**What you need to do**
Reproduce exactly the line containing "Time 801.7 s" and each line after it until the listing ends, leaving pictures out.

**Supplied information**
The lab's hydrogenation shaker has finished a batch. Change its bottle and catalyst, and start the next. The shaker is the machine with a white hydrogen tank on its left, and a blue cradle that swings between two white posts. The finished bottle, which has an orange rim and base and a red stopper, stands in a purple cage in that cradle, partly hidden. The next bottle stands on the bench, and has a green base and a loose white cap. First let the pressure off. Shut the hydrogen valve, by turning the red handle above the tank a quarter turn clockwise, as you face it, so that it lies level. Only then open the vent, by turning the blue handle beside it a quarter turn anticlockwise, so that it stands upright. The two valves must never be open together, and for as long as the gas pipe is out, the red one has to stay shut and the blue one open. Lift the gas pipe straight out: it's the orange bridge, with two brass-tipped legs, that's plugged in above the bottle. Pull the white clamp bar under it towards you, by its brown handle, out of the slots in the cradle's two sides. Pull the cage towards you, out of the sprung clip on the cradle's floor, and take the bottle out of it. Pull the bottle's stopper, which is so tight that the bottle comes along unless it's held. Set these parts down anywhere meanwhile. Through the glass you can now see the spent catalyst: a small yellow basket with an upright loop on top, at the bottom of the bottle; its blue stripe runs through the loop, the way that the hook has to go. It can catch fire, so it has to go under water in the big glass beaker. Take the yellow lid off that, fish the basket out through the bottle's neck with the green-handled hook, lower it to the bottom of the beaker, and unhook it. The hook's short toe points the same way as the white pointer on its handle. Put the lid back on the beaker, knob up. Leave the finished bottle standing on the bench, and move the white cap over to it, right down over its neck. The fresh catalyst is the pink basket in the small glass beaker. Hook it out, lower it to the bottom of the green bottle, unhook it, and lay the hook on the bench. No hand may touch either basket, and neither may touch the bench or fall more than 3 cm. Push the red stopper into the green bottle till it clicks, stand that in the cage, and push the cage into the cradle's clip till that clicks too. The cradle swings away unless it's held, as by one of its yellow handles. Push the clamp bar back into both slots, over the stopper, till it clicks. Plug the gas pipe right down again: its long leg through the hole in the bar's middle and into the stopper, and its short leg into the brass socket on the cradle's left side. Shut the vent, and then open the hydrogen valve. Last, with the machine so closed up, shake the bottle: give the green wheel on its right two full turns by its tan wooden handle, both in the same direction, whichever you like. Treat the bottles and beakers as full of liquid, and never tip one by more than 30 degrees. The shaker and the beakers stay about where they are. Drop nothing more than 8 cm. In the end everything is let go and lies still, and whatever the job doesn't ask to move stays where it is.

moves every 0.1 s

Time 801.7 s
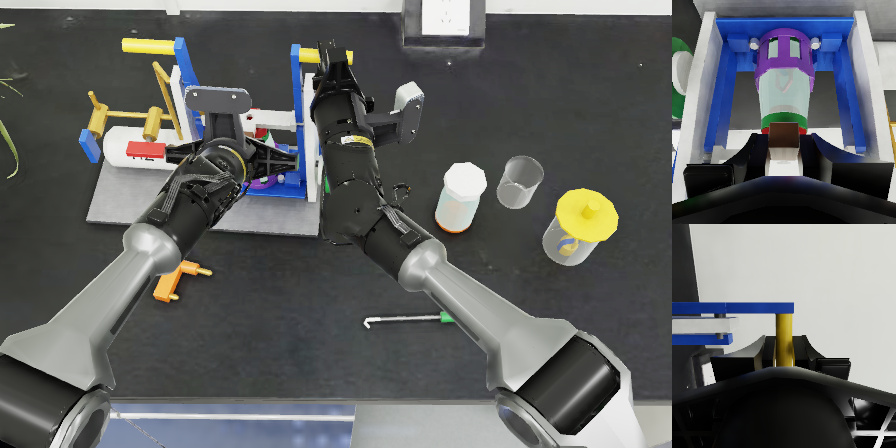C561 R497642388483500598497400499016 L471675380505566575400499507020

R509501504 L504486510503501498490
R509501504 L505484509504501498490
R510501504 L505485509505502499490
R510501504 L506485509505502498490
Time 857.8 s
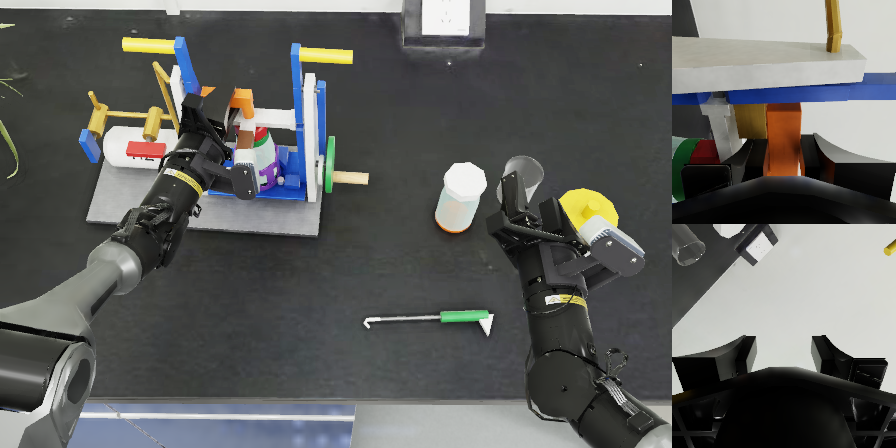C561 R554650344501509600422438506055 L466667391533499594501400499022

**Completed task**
Time 801.7 s
C561 R497642388483500598497400499016 L471675380505566575400499507020

R509501504 L504486510503501498490
R509501504 L505484509504501498490
R510501504 L505485509505502499490
R510501504 L506485509505502498490
Time 857.8 s
C561 R554650344501509600422438506055 L466667391533499594501400499022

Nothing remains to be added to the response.